Load FASTA¶

LoadFastaNode takes a user-provided FASTA-formatted string and makes it available as a typed FASTA output within Salt biotech pipelines. It performs no parsing, validation, or restructuring beyond passing the string through, allowing downstream nodes to interpret and process the sequence data. This makes it a minimal but essential entry point for bringing custom protein or nucleotide sequences into AlphaFold-style and related workflows.

Usage¶

Use this node whenever you want to introduce one or more FASTA records directly as text into a biotech workflow.
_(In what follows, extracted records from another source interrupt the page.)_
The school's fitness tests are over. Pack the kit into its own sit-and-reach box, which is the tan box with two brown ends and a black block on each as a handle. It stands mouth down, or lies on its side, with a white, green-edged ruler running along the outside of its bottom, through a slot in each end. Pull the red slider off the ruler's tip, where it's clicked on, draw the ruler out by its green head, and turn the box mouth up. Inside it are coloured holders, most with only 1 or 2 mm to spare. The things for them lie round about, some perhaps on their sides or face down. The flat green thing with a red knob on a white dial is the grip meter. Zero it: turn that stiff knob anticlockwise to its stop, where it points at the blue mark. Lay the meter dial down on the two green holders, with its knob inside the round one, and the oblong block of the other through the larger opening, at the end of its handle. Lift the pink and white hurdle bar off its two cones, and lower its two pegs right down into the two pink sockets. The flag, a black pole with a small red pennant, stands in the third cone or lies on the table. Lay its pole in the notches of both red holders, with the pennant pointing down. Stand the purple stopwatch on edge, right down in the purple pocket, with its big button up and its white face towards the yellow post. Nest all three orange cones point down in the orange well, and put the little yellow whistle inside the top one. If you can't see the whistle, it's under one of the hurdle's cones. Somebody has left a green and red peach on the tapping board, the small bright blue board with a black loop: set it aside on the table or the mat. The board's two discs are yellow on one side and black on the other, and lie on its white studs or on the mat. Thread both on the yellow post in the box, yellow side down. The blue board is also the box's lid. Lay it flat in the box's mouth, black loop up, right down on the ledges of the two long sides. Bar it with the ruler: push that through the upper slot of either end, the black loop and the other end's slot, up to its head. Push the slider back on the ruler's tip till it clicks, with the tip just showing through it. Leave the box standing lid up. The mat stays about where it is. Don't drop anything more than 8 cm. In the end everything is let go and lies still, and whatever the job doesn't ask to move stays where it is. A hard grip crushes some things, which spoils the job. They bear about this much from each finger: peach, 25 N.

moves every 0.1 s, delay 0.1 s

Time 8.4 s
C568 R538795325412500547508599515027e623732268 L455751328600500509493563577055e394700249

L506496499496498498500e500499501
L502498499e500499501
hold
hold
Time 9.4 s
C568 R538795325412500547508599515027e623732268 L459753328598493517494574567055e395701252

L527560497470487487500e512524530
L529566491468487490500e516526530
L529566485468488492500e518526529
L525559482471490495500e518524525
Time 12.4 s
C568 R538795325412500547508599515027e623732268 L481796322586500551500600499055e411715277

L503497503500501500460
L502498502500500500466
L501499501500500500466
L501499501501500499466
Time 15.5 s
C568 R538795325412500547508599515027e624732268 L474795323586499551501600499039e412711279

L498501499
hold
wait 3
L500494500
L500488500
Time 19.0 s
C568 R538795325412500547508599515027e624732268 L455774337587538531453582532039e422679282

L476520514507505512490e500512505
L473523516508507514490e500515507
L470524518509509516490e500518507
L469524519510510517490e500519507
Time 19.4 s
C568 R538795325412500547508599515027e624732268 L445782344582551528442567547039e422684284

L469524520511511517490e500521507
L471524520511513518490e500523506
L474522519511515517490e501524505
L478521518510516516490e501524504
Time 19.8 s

Typical scenarios include: (1) pasting a designed protein sequence for structure prediction, (2) loading a reference sequence that will later be aligned, or (3) providing a sequence to be combined with other FASTA inputs for multi-chain or multi-target jobs.

Place LoadFastaNode early in your pipeline, usually directly after user input, and before nodes that consume FASTA such as PdbFixerNode (for replacing chain sequences) or FastaCombinerNode (for merging multiple FASTA blocks). Upstream, this node does not depend on any other node—it is the source of sequence data. Downstream, common pairings include: FastaCombinerNode to merge this sequence with other FASTA inputs into a single multi-record FASTA; PdbFixerNode to use the provided FASTA sequence to replace a chain in an existing PDB structure; and any AlphaFold or similar model runner node that accepts a FASTA input directly via the FASTA type.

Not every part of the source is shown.